By about 2007, everyone else living in her building when Radin moved in had left. It dragged on for years, and Radin kept winning, but she was losing in attorney’s fees, and couldn’t afford to fight anymore.
She eventually moved to Brooklyn, but found in New York law that tenants have a right to recover attorney fees when they win, just as landlords do. She brought the law to New Jersey, and earlier this year, bill S2018 was signed into law. It is now printed in bold in tenants’ leases.
But then in New York, she realized clerks were telling tenants they had waived their rights to recover attorneys fees for reasons neither here nor there, and now she is working to have that right clearly stated in leases here.
“There is still a need for more lawyers in the system,” Judge Fisher said. Pro bono lawyers are swamped, and as many as 60 organizations providing legal services and 32 council members have signed on to support the City Council’s right to counsel legislation.
Radin is primarily an advocate for education. She attends the Housing Clinic started by Manhattan Borough President and then-Council member Gale Brewer on the Upper West Side every month, and encourages tenants and organizations to do the same.
“Most people are too scared to stand up,” Radin said. When Radin met Tsaconas Barton and found out she had been sent an eviction notice on the grounds of a nonjudicial foreclosure, which rarely occurs in New York state as it is only allowed when a power of sale clause is written into the deed of trust or mortgage.
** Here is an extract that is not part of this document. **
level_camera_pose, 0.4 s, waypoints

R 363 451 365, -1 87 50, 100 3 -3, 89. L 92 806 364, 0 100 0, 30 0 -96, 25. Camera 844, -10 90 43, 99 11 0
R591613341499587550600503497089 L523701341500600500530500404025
Tsaconas Barton said the allegation is not true and there is fraud involved, so she is appealing her case.
“As soon as you understand, it’s not so scary,” Radin said. “It’s empowering, and you should teach people to fight your own life, so they can be an independent person.”
CLARIFICATION: An earlier version of this article stated Lidya Radin left New Jersey due to attorney’s fees. This is incomplete. An additional reason Radin left New Jersey was that she was physically assaulted by security guards at Jersey City Medical Center.